ESA Southeastern Branch Meeting Online Program
38 Do I eat or do I walk? Determining the exposure route of imidacloprid to green peach aphids in cultivated tobacco
Monday, March 4, 2013: 2:16 PM
Riverview B (Hilton Baton Rouge)
Neonicotinoid insecticides are a widely used family of insecticides that mimic the action of nicotine that, when applied to the soil, move systemically through the xylem and are effective against green peach aphid (GPA, Myzus persicae). However, aphids mostly feed on plants’ phloem, so we hypothesized that contact with the leaf was the main pesticide exposure route. To test this hypothesis, we allowed tobacco leaves to absorb water with four concentrations (0g, 0.12g, 0.24g and 0.48g AI/L) of imidacloprid for 24h. We took two discs from each leaf, covered one with stretched Parafilm, and put 10 adult apterae on each disc. We counted the number of live and dead adults and nymphs after 24h and live and dead nymphs after 48h.

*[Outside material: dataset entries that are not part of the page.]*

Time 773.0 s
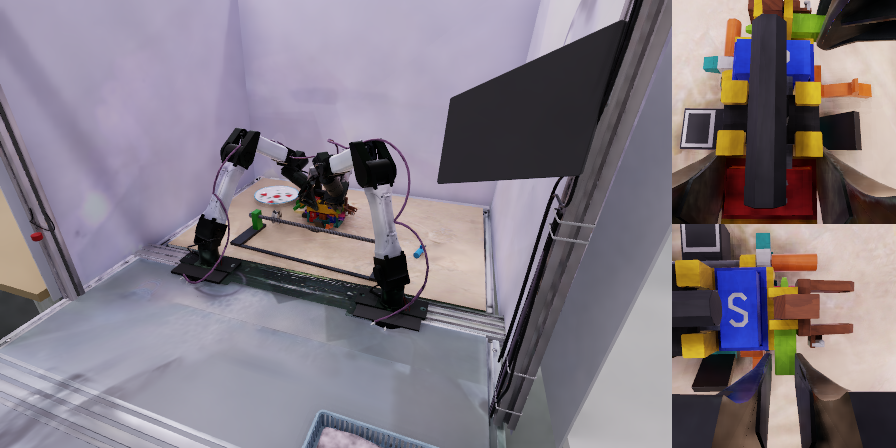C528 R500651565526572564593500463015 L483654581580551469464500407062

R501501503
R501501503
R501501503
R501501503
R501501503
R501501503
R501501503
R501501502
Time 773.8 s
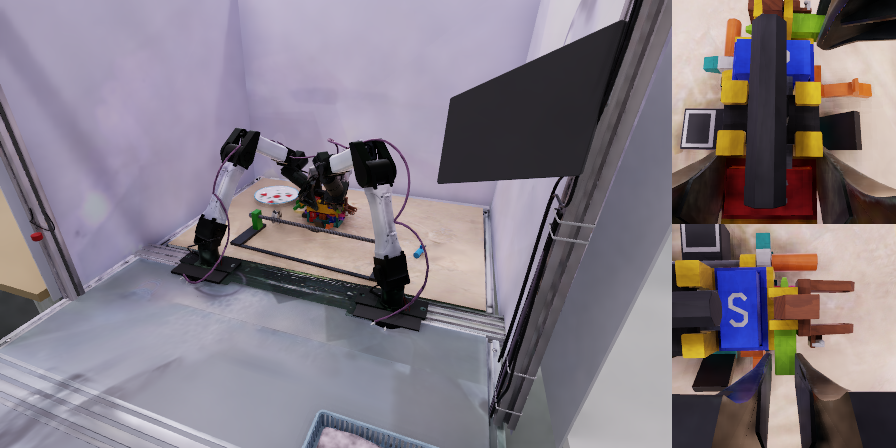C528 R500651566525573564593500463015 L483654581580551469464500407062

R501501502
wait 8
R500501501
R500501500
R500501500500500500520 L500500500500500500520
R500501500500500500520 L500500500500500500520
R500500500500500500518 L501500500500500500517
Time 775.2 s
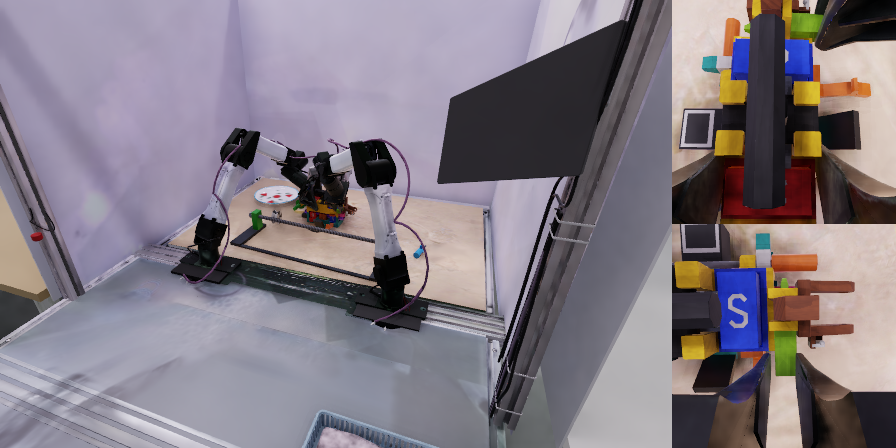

The presence of pesticide in the leaves, regardless of concentration and contact, did not affect adult mortality after 24 h, but had a significant effect on the number of nymphs produced. It also had an effect in the mortality of those nymphs for the next 24. Overall, these results suggest that GPA are most likely to be exposed to the pesticide by feeding than by contact, although we cannot rule out exposure through contact with the stylet.